15th August THE ASSUMPTION OF THE BLESSED VIRGIN MARY

Fr Andrew Hammond, Assistant Curate, S. John's Wood

Revelations  11  :  19  -  12  :  6  &  10 ; Galatians  4  :  4 – 7 ; Luke  1  :  46 - 55


In Italy on this day, which they call the Ferr’agosto, the country celebrates and the roads come to a standstill. And how right, when we consider what a traffic-stopping event the Assumption of Our Lady might be thought to be. If we ponder this mystery, we really do have to stop what we’re doing and gaze in wonder.

It signifies that our destiny, our way of moving towards fulfilment as adopted children of God, is as intrinsically conjoined bodies and souls.

Like many of the most important things we can say of our faith, to say that Mary was assumed bodily into heaven talks of divine action in human affairs – and so contains a whole universe of truth and meaning which can never be captured or contained by our merely human language.We can only gesture towards it with our words. It’s monumentally hard to explain what we mean, but we know – by the grace of God, by His Spirit crying within us Abba, Father - we know that we mean it.

This conjunction of divine reality and human language is in itself a kind of metaphor, or perhaps even an icon, of God’s actual engagement with the human world in the Incarnation. And of that engagement, Mary is the nexus. By her gracious ‘yes’, her ‘let it be to me according to thy will’, Mary physically enables God to become man in the conception and birth of Jesus Christ. This physicality is fundamental. As the early Church Fathers said, God became human that we might become divine.

This physicality, this literal coming of God amongst us – Immanuel, God with us – this physicality is not accidental. And the process by which we journey in faith, as we are drawn by the Spirit deeper into the heart of God, and into the mystery of his purposes, and as we are formed in Christ’s likeness, is a process as much of body as of soul.

This is what the doctrine of Our Lady’s Assumption really confirms, and assures us of. It is a tradition which took time to take hold, and surely reflects the gradual deepening sense of her surpassing worth in God’s eyes, and her place as Queen of Heaven. If ever I start to draw back from some of the more mawkish expressions of Marian piety, or if I resist the uncompromising rigour of the dogmas of Marian devotion, - then I just have to reflect on the sheer fact, which is in itself so overwhelming and world-changing, that Mary gave birth to our Lord and Saviour.  She was His mother.
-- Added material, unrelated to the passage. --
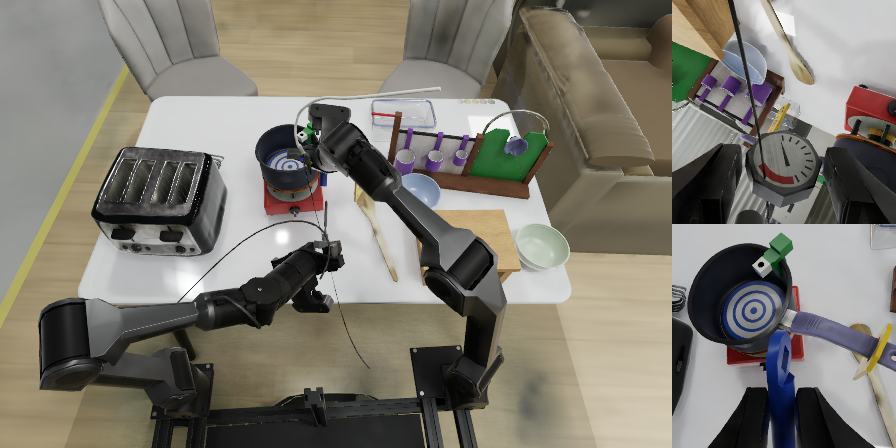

She is His mother.

An image which might help our reflections is that of a crucible. You know what I mean, I hope – the little ceramic dish in which things can be tested and refined under conditions of the most intense, concentrated heat. In the Old Testament we learn of the history and experience of the Jews as just such a crucible. A tiny thing, a crucible, and Israel was a tiny place – to the wider world, quite insignificant – but here the full intensity of God’s mercy and justice was trained on a chosen people. Then, as the new covenant is begun, one woman takes on that role. God’s focus is channelled on her, and in her ‘yes’, in her life of discipleship, the human response to God is clarified, refined, made perfect.

This emphasis on the physical is important because it is no accident, no mere means to an end, that God came among us as a man. It signifies that our destiny, our way of moving towards fulfilment as adopted children of God, is as intrinsically conjoined bodies and souls.

Mary, as the apotheosis of a human response to grace, was in some way lifted body and soul and translated into the realms of heaven. This was a physical translation, a translation into the resurrection body which Jesus had already so mysteriously revealed in the appearances between his rising from death and his Ascension. It is the state to which we must look forward in hope and joyful anticipation - never complacent, always penitent, sustained by the Holy Spirit in that place between cross and resurrection, - but assured that the path lying ahead of us is illuminated by the example of Mary, and made possible for us to travel along by the saving power of Jesus Christ; and assisted by Our Lady’s intercession on our behalf at the throne of glory in heaven.